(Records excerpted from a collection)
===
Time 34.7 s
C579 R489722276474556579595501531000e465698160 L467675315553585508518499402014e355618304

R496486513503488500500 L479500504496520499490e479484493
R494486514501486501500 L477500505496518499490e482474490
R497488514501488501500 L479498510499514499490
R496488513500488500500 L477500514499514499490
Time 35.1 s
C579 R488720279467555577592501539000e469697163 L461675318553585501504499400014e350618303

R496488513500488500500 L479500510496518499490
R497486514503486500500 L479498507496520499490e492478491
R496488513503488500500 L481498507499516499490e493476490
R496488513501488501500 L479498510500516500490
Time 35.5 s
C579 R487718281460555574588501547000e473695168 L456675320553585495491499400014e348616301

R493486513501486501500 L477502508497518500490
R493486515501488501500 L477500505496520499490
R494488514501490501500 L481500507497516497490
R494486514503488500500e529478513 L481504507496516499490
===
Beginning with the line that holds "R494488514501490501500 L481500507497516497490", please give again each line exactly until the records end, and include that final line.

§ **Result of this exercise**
R494488514501490501500 L481500507497516497490
R494486514503488500500e529478513 L481504507496516499490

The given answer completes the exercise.